Miroslav Krstic
University of California, San Diego
Date/Time: Jan 30, 2024 – 19:00 (online)
Control and Machine Learning: Rivals or Partners?
It is no longer a question WHETHER machine learning should be incorporated into the control toolbox but only HOW. On the one hand, employment as a control engineer today requires some degree of familiarity with ML. On the other hand, even some highest-profile AI pioneers have disavowed the ways of use of ML for control in which physical modeling – where possible – is bypassed, design lacks guarantees, and the distinguishing nature of feedback systems, where stability and safety are at stake, is overlooked.
A number of well-motivated “data-driven” control paradigms have emerged in the control theory literature in the last few years. Most of them are, to various degrees, ALTERNATIVES to the certificate-bearing control tools built by generations of control researchers. I propose, somewhat in contrast, a use of ML which leverages the control community’s rich heritage of rigorous, performance and stability ensuring control designs. A game-changing “supporting role” is assigned to ML, in automating and accelerating by several orders of magnitude the implementation of model-based control designs.
The benefits of such a way of blending ML into control design is nowhere as evident as in control of complex infinite-dimensional systems modeled by partial differential equations.
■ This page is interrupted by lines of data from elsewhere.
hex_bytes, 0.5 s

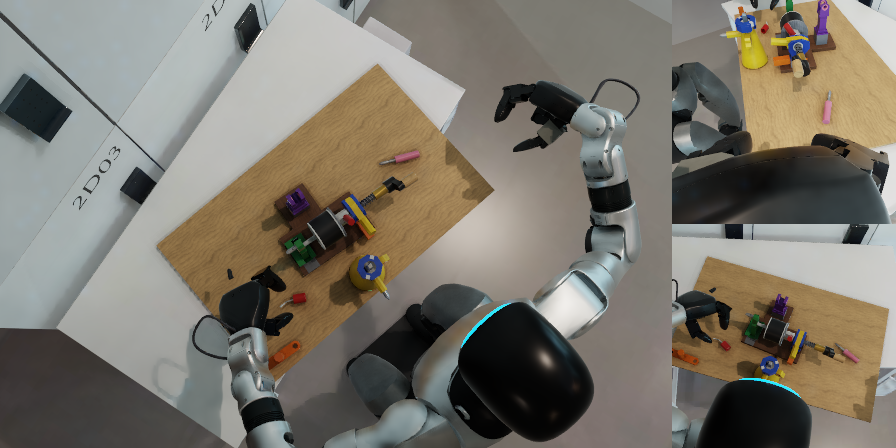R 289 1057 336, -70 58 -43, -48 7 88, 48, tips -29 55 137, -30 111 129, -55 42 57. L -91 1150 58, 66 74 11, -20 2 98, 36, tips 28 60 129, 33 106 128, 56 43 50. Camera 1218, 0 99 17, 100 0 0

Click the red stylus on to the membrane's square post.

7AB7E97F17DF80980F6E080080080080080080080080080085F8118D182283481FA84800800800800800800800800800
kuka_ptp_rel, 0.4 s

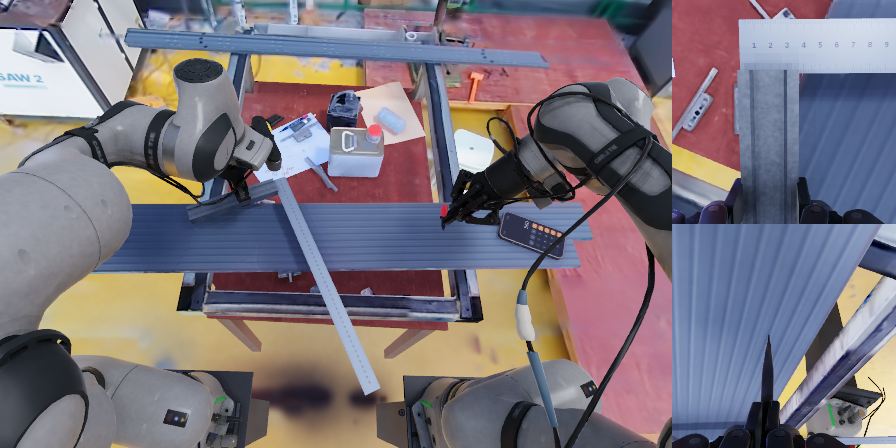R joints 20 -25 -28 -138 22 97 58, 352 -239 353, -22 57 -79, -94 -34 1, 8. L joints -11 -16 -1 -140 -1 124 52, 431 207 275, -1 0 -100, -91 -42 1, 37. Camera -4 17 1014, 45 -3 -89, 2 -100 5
I employ, in PDE control, the latest breakthrough in deep learning approximations of not functions but function-to-function mappings (nonlinear operators) by the so-called “neural operators.” With neural operators, entire PDE control methodologies are encoded into what amounts to a function evaluation, leading to a thousandfold speedup in real-time implementation, while retaining the stability guarantees of the original control designs being encoded by the neural operators. Applications range from traffic and epidemiology to manufacturing, energy generation, and supply chains.
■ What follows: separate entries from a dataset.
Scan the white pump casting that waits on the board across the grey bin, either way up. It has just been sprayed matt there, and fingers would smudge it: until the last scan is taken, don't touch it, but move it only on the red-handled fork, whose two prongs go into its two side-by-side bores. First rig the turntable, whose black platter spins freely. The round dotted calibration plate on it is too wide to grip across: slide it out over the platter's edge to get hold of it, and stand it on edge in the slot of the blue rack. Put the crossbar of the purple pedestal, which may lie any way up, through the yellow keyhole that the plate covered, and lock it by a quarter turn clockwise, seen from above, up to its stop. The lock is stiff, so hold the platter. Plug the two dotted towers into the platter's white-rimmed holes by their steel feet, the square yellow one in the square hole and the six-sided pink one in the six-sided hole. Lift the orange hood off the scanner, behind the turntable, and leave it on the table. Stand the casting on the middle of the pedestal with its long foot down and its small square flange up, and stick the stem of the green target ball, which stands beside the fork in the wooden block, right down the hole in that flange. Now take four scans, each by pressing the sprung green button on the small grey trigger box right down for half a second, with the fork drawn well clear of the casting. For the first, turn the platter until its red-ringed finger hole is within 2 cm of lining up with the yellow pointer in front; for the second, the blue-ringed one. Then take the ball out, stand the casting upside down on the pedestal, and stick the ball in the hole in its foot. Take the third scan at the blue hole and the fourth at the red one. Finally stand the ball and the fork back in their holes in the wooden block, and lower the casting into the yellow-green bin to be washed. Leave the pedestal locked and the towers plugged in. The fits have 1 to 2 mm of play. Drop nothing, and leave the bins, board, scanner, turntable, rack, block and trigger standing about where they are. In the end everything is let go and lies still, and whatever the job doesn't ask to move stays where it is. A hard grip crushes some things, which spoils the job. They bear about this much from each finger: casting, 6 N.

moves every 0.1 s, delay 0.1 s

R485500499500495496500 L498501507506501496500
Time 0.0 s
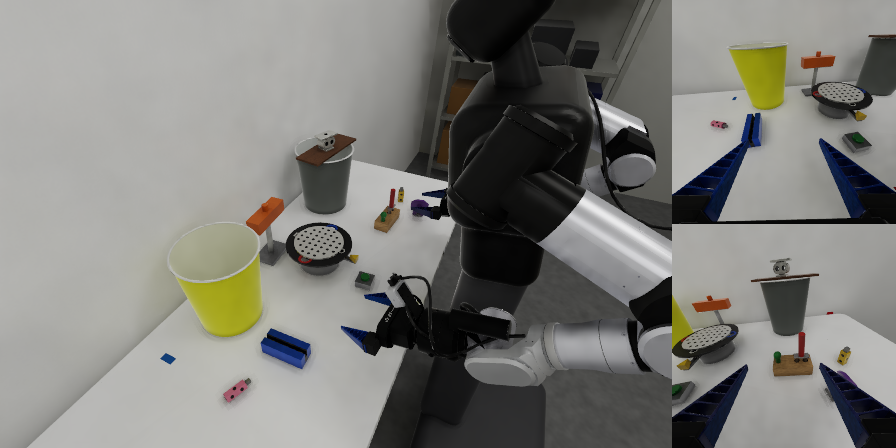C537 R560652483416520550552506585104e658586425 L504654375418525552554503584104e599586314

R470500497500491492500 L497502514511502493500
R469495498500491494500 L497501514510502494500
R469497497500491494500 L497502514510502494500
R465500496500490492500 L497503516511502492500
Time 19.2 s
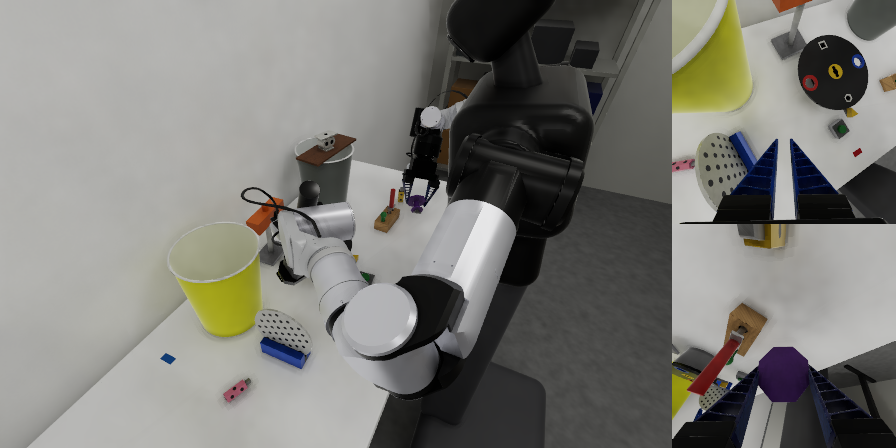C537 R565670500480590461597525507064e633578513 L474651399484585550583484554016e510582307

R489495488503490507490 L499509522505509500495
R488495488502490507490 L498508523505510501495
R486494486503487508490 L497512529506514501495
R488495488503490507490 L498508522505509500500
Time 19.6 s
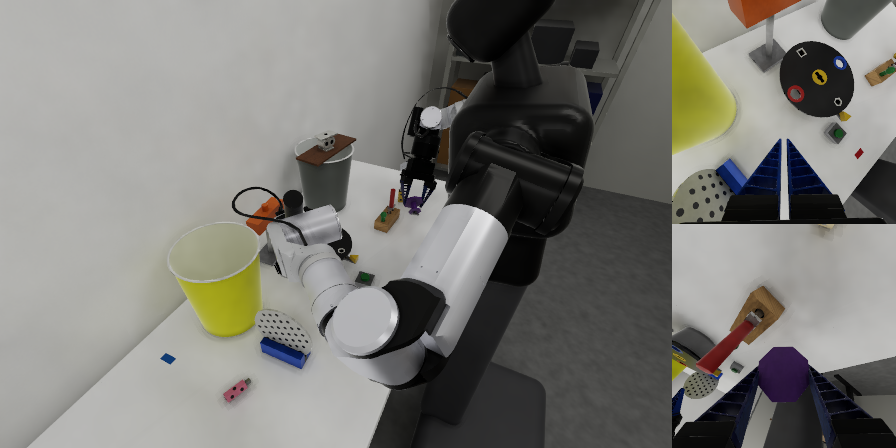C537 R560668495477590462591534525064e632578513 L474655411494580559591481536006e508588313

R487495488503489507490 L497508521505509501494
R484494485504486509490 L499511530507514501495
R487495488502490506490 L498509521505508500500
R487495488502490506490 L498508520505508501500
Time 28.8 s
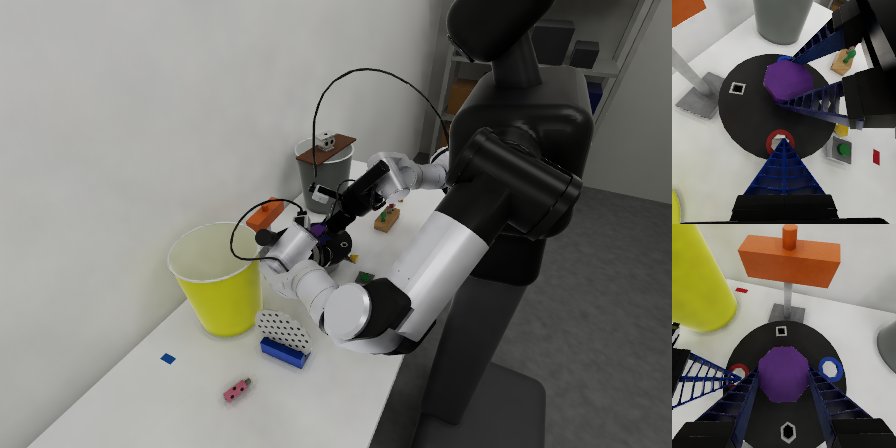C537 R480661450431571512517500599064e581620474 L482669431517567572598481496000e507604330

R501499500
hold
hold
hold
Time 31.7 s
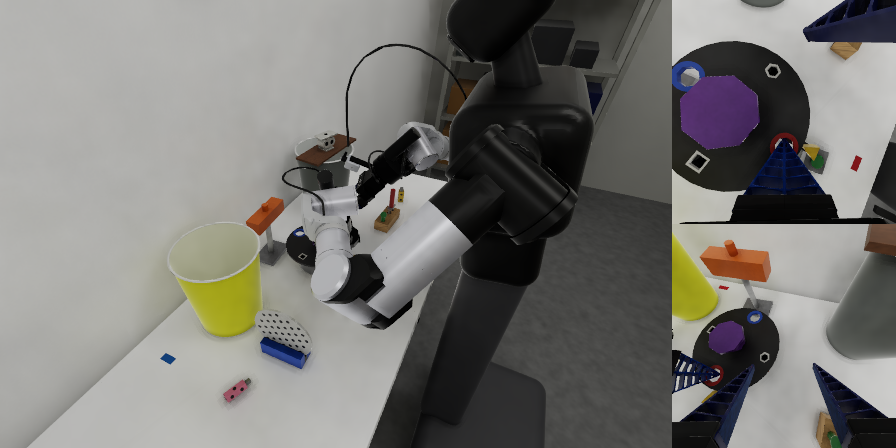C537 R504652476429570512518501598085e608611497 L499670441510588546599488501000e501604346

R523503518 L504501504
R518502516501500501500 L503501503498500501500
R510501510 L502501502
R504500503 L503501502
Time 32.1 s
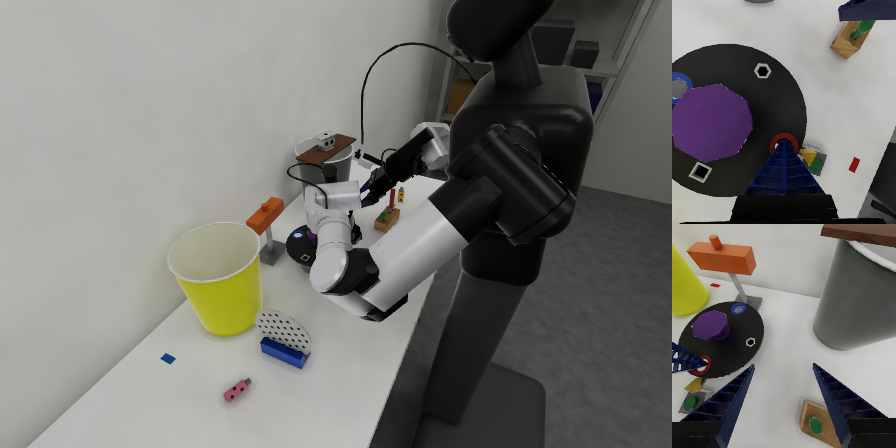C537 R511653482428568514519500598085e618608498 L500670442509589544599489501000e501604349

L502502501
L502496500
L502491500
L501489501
Bio: Miroslav Krstic is Distinguished Professor and Senior Associate Vice Chancellor for Research at University of California, San Diego. He has received the IEEE Hendrik Bode Lecture Prize, Richard Bellman Control Heritage Award, SIAM Reid Prize, ASME Rufus Oldenburger Medal, IFAC TC awards for Nonlinear Control, Distributed Parameter Systems, and Adaptive Systems, IFAC’s Harold Chestnut Textbook Prize, the Ragazzini Education Award, the inaugural AV Balakrishnan Award for the Mathematics of Systems, and other recognitions. He serves as EiC of Systems & Control Letters (currently), EiC-Designate for IEEE Transactions on Automatic Control (2026), and Senior Editor in Automatica.